Friday, July 10, 2009

The Ethics of the Blame Game

A recent television commercial features business persons in a meeting discussing their competition's market advantage. One person makes the suggestion they take turns blaming others as he turns to the person across the table and says, "I'd like to start by blaming (name of person)." Intended as humor, this scenario is deeply serious! Sadly, the blame game affects us all.

In our country and others, what we believe often becomes the definition of who we are. Once we've adopted a belief system, we must defend that system because we must defend ourselves. When our beliefs are challenged, we retaliate. Some times we attack the beliefs of others and sometimes we blame our perceived adversaries for the fruit of our own mistakes.

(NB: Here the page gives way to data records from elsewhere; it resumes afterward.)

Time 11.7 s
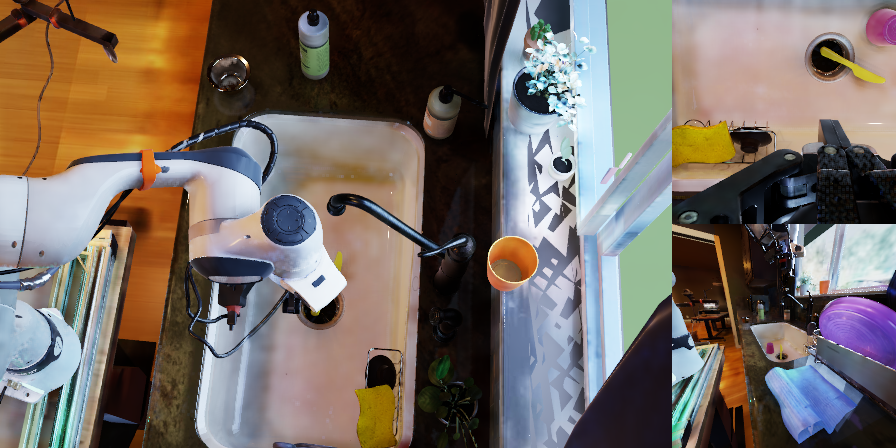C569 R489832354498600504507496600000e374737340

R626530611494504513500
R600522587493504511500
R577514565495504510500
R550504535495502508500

As old as time, this unethical behavior began with the first man in the Book of Genesis. He blamed the woman; the woman blamed the serpent. The fear of being wrong and the pride hidden in our hearts results in regular episodes of the blame game.

From corporate managements to political leaders, news reporters and sometimes you and me, the name of the game has become blame. The Book of First John, chapter 1, verse 8: "If we say we have no sin (wrong), we deceive ourselves, and the truth is not in us." Ethical behavior will always cause us to "fess up" when we are in the wrong, not just when we are caught and exposed!

Perhaps our society has come to think that it's alright to be a "little" unethical if it can be justified by the end. In other words, a little blame is permissible if it enables us to achieve a good end. I once heard this on-point analogy: Walking into a convenience store to buy a bottle of water, we begin to read the labels. One bottle says 100% pure spring water. Another says 99.5% pure spring water and .5% sewage. Which one would you buy?